Sebenarnya, apa yang membuat Alden begitu marah besar dan menganggap Ira egois? Apakah permintaan Ira agar Alden mengantarnya ke dokter kandungan itu salah?
"Ra, buka dulu pintunya. Kita bicarain baik-baik," ucap Alden sekali lagi sambil terus berusaha membuka pintu kamar mandi.
Sejak tadi berada di kamar mandi, Ira menahan sekuat tenaga untuk tidak menangis. Tetapi, rasanya begitu sakit dan semakin menyesakkan kala mengingat ucapan Alden yang seakan-akan anaknya tidak penting sama sekali. Dada Ira semakin sesak, hatinya begitu sakit, dan pada akhirnya juga Ira menangis. Membekam mulutnya dengan kedua tangan Agar Alden tidak mendengarnya menangis. Bahkan, wanita itu juga menyalakan keran air untuk menyembunyikan suara tangisnya.
"Ra, buka dulu," perintah Alden untuk kesekian kalinya. "Kamu jangan egois kayak gini. Kita bicarain lagi baik-baik."
Wanita itu tidak membalasnya. Berusaha untuk menghentikan isak tangisnya yang sama sekali tidak berhasil.

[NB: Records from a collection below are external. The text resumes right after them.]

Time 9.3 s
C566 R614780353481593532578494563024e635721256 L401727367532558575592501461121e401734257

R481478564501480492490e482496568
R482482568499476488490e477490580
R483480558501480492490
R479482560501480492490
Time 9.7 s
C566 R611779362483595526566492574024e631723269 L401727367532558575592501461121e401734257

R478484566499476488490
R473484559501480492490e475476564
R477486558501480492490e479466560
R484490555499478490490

"Ira!" panggil Alden dengan nada yang sedikit keras sambil terus berusaha membuka pintu kamar mandi secara paksa. "Kalau kamu nggak buka pintunya, aku dobrak sekarang juga."

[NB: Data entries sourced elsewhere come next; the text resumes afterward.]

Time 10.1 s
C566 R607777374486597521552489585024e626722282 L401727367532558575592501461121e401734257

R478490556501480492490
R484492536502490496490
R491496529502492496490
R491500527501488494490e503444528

Ira menyeka air mata yang terus saja mengalir. Mengusap perutnya dengan lembut sembari menenangkan diri untuk tidak mengingat kejadian barusan.
BRUKK!!!
Pintu terbuka karena hasil dobrakan Alden. Wajah pria itu tampak memerah karena mungkin menahan emosinya. Segera, Alden mematikkan keran air lalu menatap tajam ke arah Ira sambil berkata, "Kamu ini apa-apaan? Kamu mau mati di kamar mandi?"
Wanita itu bangkit dari duduknya, kembali mengusap kedua matanya dengan sedikit kasar. "Kalau aku sama anak ini pun mati, kamu nggak akan pernah peduli."
"Ira!" bentak Alden. "Jaga ucapan kamu. Kamu itu istri aku, tanggung jawab aku..."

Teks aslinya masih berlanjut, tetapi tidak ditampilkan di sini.